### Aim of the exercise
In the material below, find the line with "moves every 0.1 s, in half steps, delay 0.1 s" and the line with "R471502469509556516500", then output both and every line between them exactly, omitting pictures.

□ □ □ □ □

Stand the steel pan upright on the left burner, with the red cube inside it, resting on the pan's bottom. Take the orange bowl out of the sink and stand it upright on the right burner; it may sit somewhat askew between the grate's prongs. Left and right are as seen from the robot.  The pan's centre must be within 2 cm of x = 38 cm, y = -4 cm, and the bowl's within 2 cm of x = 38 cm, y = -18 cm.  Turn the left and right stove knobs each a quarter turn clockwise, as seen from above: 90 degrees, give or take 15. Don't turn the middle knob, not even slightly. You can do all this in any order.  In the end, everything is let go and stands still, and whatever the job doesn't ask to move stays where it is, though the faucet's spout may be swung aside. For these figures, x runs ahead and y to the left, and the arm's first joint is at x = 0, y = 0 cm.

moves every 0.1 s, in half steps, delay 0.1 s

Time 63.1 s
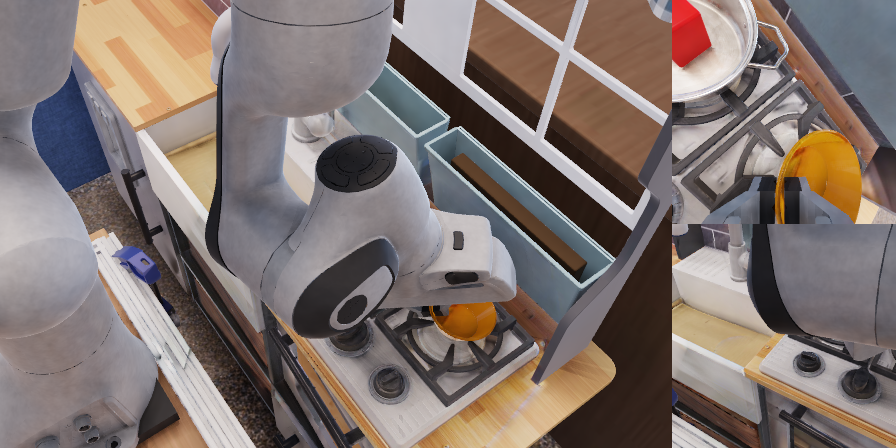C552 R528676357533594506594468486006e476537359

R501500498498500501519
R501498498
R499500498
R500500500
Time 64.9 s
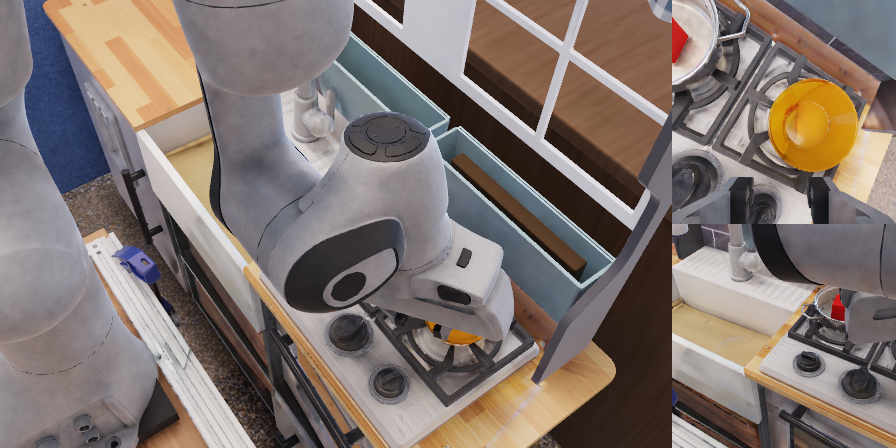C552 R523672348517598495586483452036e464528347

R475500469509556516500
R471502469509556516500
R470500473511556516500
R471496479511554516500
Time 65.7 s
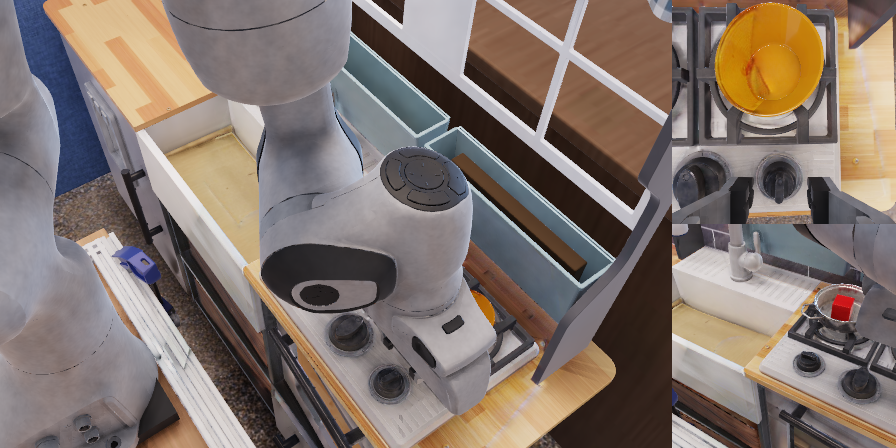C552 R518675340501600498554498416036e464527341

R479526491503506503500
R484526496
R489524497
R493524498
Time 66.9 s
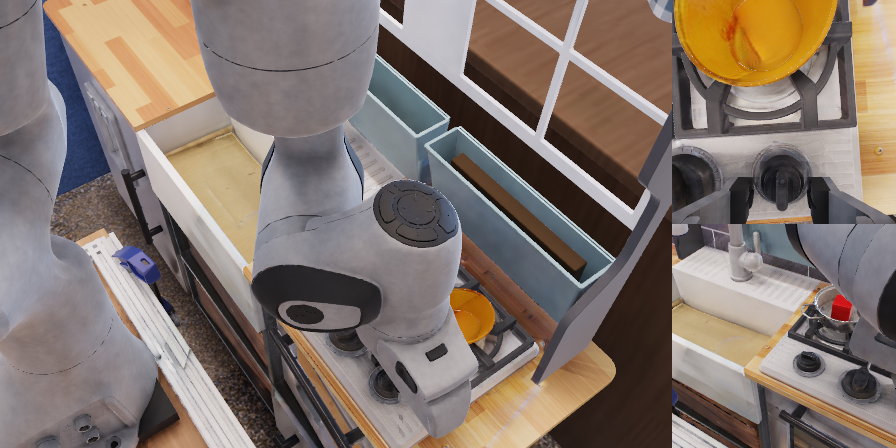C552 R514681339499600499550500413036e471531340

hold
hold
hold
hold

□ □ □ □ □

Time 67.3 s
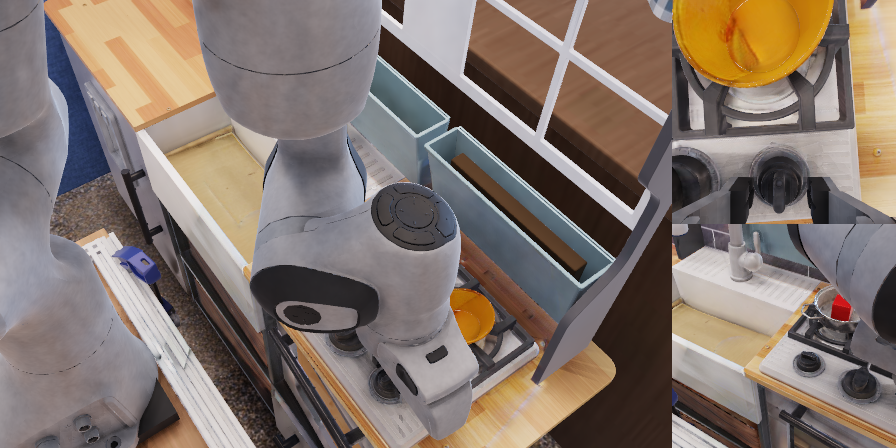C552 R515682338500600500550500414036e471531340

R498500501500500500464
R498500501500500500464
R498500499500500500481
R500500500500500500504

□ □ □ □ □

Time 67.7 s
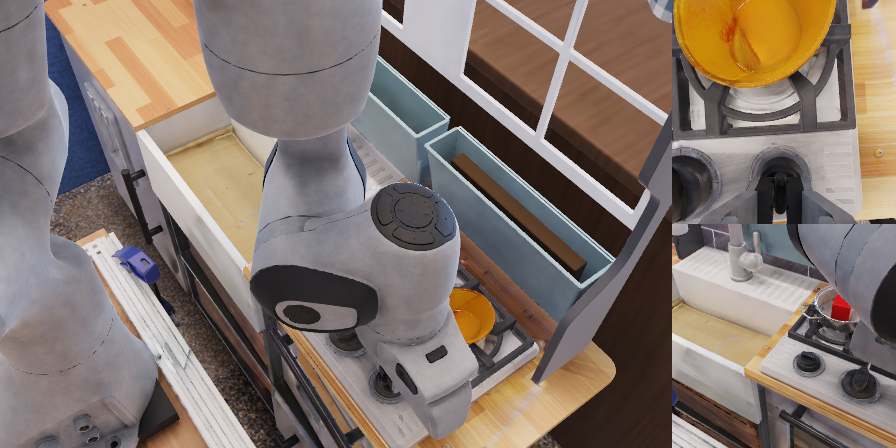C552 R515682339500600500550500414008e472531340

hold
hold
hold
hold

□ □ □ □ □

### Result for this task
moves every 0.1 s, in half steps, delay 0.1 s

Time 63.1 s
C552 R528676357533594506594468486006e476537359

R501500498498500501519
R501498498
R499500498
R500500500
Time 64.9 s
C552 R523672348517598495586483452036e464528347

R475500469509556516500
R471502469509556516500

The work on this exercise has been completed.